Published this week, the Association of Dutch Music Venues and Festivals’ (VNPF) Pop Stages and Festivals in Figures 2023 study paints a mixed picture of the market, which could yet face further hardship via a proposed tax rate hike from 9% to 21%.
“While the sector report shows some positive developments, such as increasing revenues and visits, there are several concerns and some other risks that emerge from the figures,” concludes the organisation.
Due to the effects of the strict Covid-measures imposed on the industry during 2020-22, the report compares the latest figures with those from 2019. The VNPF, which represents 120 members, says income generated last year by its 70 venues amounted to €199.9 million in 2023 – an increase of 25%. Box office takings soared by 30%, while hospitality revenues and subsidies both rose by 27%.
However, expenditure was up 24% to €198.5m for an overall net positive of just 0.7%. What’s more, 38% of those venues recorded a loss over the 12-month period.
“The continuous passing on of higher costs in ticket prices can lead to negative price elasticity, with higher prices resulting in a decrease in the number of visits”
“This was the result of a general increase in the prices of goods and services, while there were fewer performances by artists,” notes the trade body. “The continuous passing on of higher costs in ticket prices can lead to negative price elasticity, with higher prices resulting in a decrease in the number of visits.”

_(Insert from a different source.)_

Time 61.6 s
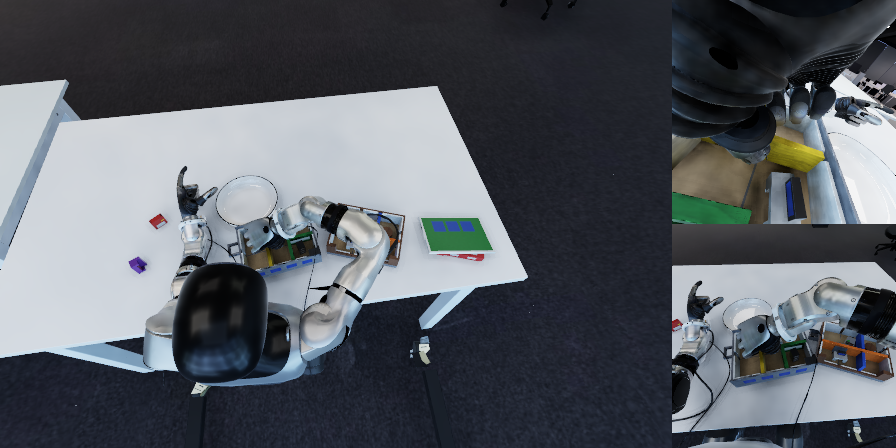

VNPF venue members staged a total of 25,341 performances last year – down 5% compared to 2019, while the share of international artists declined from 41% to 32%.
“The 2023 data show a decrease in the number of artist performances, especially by international artists,” says the study. “Venues with smaller programme budgets sometimes have to be more cautious with financially uncertain or unprofitable programmes, such as programming artists at the beginning of their careers.

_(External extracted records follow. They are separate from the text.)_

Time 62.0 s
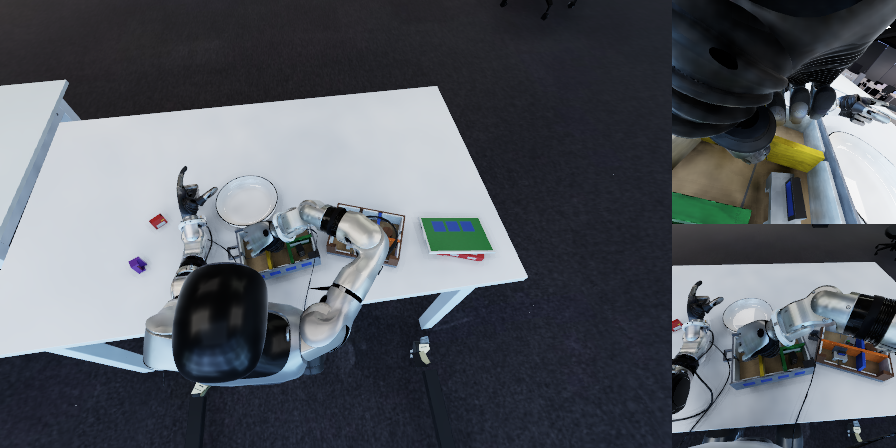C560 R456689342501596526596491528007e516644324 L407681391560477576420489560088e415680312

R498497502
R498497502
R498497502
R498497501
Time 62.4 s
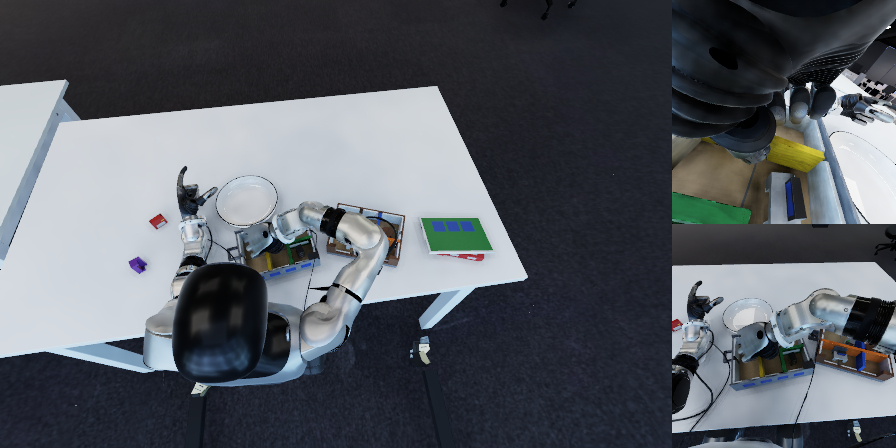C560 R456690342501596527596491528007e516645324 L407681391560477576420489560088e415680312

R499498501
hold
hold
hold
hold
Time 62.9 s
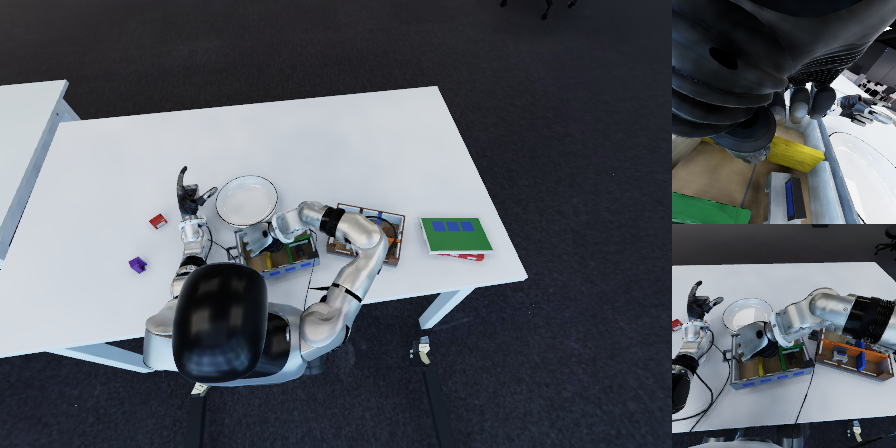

“Additionally, concerts, club nights, and festivals are becoming less accessible to large parts of the public due to higher ticket and catering prices.”
Nevertheless, visitor numbers jumped 11% to 5.8 million, with paid attendance increasing by 18% and the number of sold-out concerts and club nights “significantly higher” than in 2019, while employment sprung 7% to 8,372. In addition, festivals attracted 2.6m attendees in 2023, bringing the total number of visits to VNPF venues and festivals to 8.4m.

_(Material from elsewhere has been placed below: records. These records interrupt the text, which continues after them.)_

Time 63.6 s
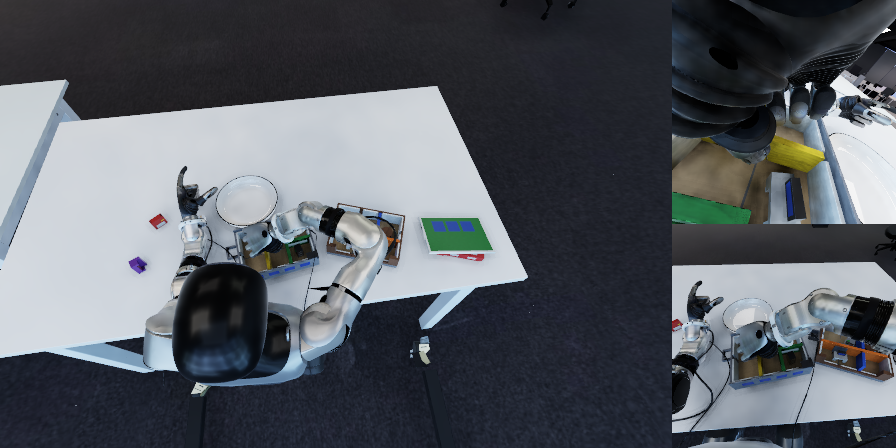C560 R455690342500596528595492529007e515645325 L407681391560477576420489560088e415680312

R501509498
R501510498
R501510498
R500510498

The report goes on to address the government’s controversial proposals to increase the VAT rate for concert, festival, sports and museum tickets (as well as books, hotels and newspapers) by 12 percentage points from 2026.
“Higher VAT rates will lead to higher prices, which will put pressure on the accessibility and affordability of culture”
“Higher VAT rates will lead to higher prices, which will put pressure on the accessibility and affordability of culture, events, books and media for the public,” states the report. “This increase will be at the expense of supply, especially in peripheral regions, and will reduce the earning capacity of self-employed people and institutions. Moreover, it will jeopardise the livelihood of artists and performers.”
The VNPF is part of a coalition of Dutch organisations to launch a joint campaign against the plans, which it warns will have a “significant impact” on the country’s cultural and creative sector. A full-page advert appeared in every national and regional newspaper on 3 June with the message #nohigherebtw (nohigherVAT) on behalf of the alliance.
The sector currently contributes €26 billion (3.4%) annually to the Netherlands’ GDP and accounts for almost one in 20 jobs in the Netherlands.
“The VAT increase will have negative economic consequences,” it adds. “For example, it is expected that this measure will lead to 1.5 million fewer visits to festivals and 900,000 fewer visits to performing arts – including pop culture. This will put further pressure on the financial position of the pop sector, which could lead to a loss of employment and a decrease in the number of available pop cultural programmes and events.
“This will mainly affect the middle class and people with a small wallet, which is at odds with the government’s goals of improving subsistence and stimulating entrepreneurship.”